Introduction
Workpartners® used its advanced data analytics to identify drivers of potential turnover among essential health care workers.
Problem
Acquiring and retaining front-line workers is critical for any organization, but for those in the 24/7 health care industry, it’s essential. Losing essential health care workers causes downstream issues in scheduling, backfilling and replacing workers, patient care, and more. Our large health care client faced high turnover among its bedside nurses and call center workers.
Solution
Workpartners developed a retention risk predictive model to identify bedside nurses and call center workers who were likely to leave within six months. To build the model, Workpartners integrated data across a variety of potential factors. An accurate prediction can’t be attained using just human resource, health, or demographic data alone. As such, Workpartners took a broader, integrated approach in analyzing all of the human capital data available from the client, including:
- HR and people data (tenure, job characteristics).
- Demographics.
- Compensation and rewards.
- Self-reported stress, job satisfaction, and employee engagement.

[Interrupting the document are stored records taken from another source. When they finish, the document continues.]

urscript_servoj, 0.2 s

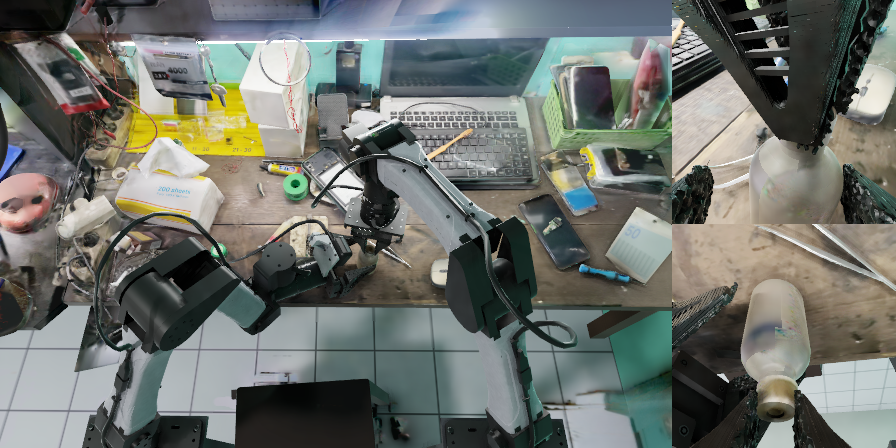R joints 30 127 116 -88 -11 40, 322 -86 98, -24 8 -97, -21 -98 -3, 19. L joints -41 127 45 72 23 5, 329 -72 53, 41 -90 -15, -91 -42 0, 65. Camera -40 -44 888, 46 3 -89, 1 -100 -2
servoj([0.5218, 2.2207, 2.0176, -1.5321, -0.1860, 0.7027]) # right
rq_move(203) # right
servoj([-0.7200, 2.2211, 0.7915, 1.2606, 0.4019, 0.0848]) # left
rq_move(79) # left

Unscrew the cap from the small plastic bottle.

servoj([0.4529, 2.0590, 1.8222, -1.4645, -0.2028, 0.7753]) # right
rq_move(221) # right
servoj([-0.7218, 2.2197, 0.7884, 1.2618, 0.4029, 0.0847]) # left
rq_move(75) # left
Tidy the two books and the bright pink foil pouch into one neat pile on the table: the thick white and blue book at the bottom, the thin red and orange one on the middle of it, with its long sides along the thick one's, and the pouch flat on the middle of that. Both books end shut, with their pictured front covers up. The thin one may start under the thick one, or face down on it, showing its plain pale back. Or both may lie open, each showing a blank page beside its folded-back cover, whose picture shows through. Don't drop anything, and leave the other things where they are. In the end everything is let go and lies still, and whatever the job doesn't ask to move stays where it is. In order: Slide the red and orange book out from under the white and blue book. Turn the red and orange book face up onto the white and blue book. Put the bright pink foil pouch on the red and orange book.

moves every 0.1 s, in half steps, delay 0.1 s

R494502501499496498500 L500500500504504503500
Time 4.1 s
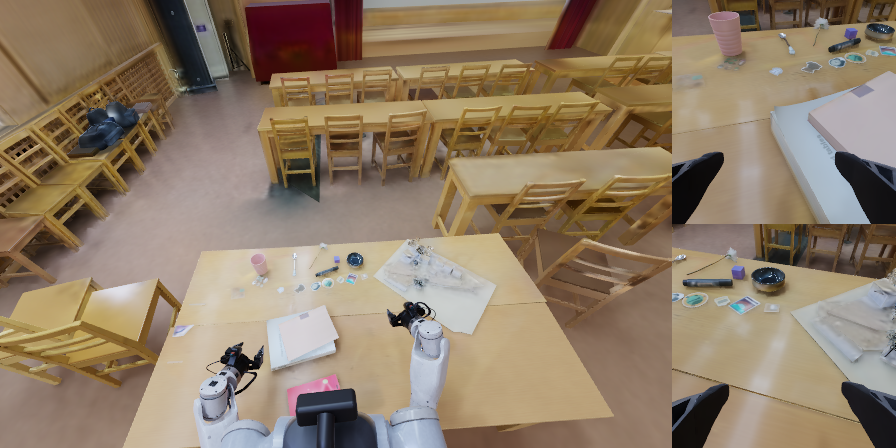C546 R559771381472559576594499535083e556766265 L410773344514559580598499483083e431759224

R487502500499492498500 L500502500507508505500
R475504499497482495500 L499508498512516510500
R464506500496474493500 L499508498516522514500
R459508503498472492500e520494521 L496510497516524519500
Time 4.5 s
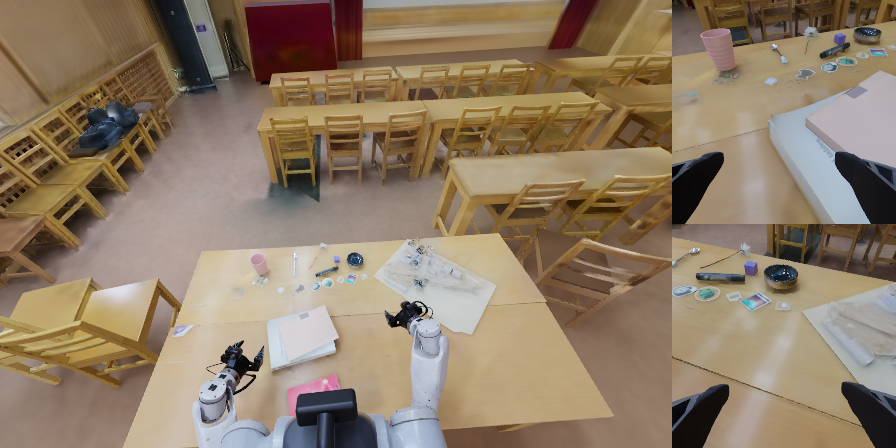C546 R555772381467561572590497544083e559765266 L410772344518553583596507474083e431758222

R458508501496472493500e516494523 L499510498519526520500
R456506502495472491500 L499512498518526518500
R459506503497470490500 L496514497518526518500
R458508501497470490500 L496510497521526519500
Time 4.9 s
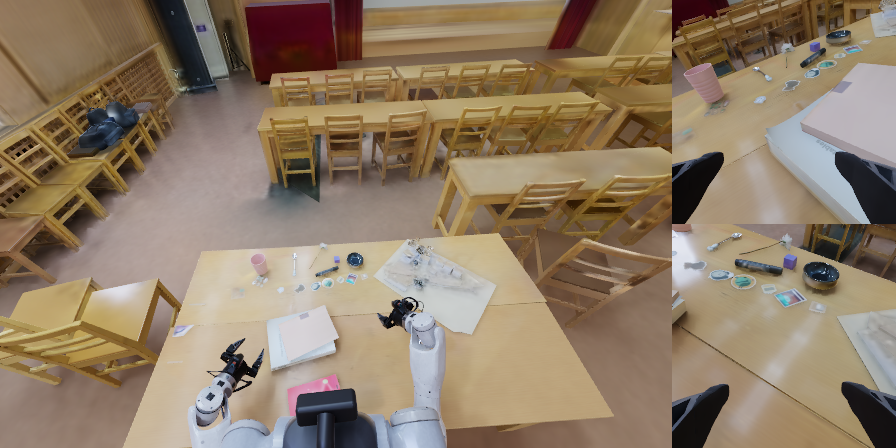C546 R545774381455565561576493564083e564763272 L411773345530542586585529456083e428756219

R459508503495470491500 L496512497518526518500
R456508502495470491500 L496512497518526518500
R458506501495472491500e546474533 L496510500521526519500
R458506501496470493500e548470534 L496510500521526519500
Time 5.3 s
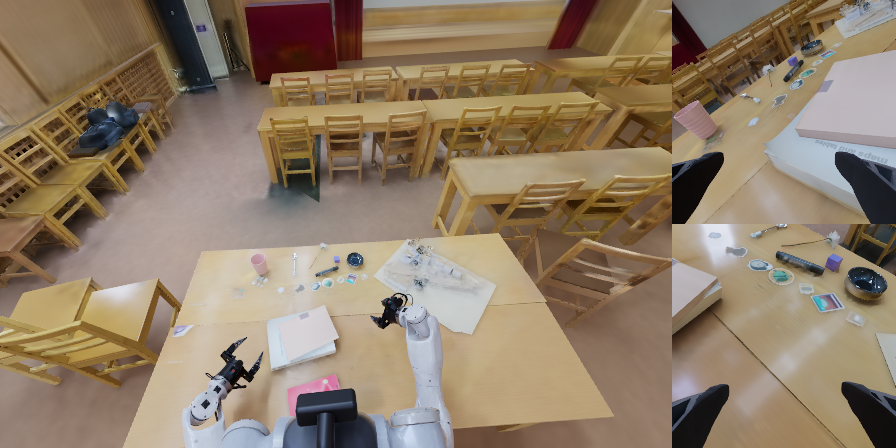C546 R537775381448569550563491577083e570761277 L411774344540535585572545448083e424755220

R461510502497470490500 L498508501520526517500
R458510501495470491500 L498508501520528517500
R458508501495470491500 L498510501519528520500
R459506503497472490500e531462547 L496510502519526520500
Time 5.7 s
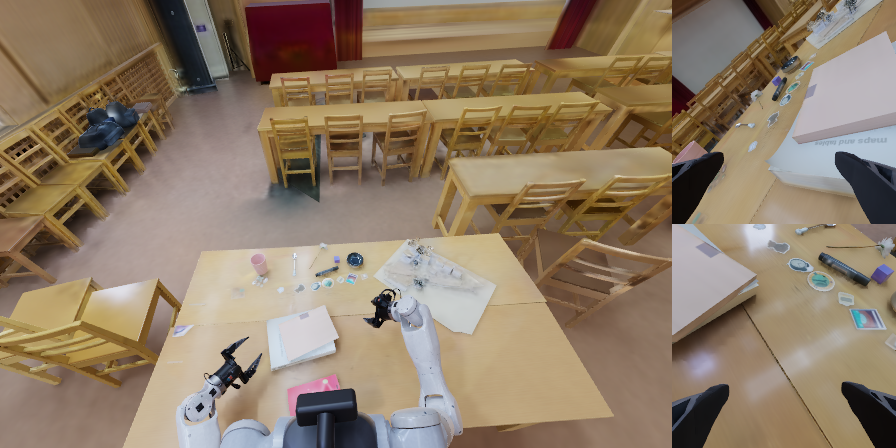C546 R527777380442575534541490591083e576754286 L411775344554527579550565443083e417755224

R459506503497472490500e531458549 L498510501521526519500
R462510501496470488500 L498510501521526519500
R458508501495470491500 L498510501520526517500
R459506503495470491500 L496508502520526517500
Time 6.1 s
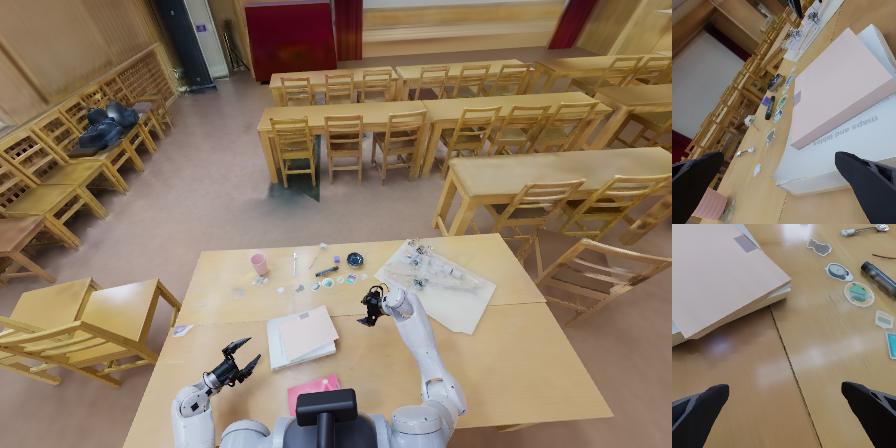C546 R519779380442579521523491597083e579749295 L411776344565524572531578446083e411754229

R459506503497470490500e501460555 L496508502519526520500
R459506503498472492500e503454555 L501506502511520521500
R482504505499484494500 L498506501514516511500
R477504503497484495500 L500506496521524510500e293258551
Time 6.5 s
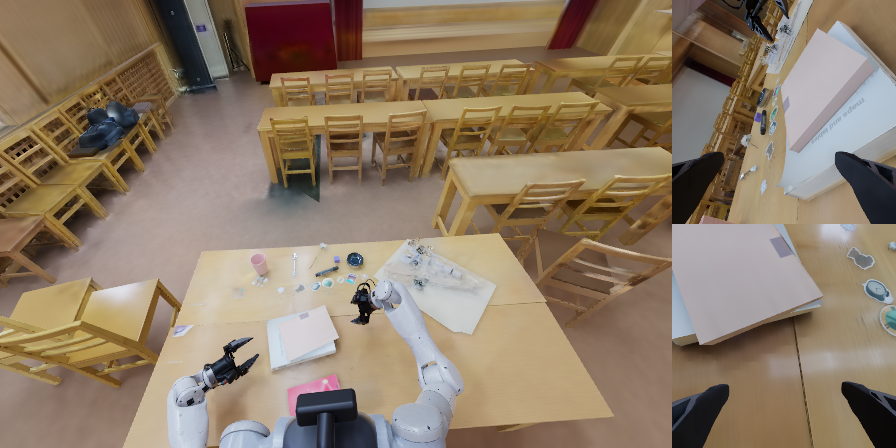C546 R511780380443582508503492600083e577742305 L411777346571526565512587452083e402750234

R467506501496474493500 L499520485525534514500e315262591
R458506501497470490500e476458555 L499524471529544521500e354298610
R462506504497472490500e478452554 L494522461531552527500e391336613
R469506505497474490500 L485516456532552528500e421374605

- Medical and pharmacy claims.
- Disability and absence claims.
- Time off on job schedules.
- Safety and workers’ compensation.
- Health programs and interventions.
- Department characteristics.
Workpartners broke down existing data silos and built an integrated data warehouse to synthesize all the information and run detailed analytics. The results allowed the client to fully understand its business challenges, identify potential risks, and predict the human capital costs of the problem.
Results
Workpartners’ model was 90-percent accurate at identifying call center workers who would leave in 90 to 180 days. It also identified nurses who were three times as likely to leave within that 90- to 180-day window. This allowed the client’s leaders to evaluate which factors were driving turnover among these employees, then develop interventions to address the problems on an individual and departmental level. During the seven months that followed, the outreach and intervention plans resulted in a 17.5 percent reduction in monthly turnover compared to a 4.6 percent decrease in other departments with high turnover but no interventions. Considering that the estimated cost of recruiting, hiring, and training a new employee is $2 million per 1,000 hires, this reduction in turnover has led to a significant savings for the client.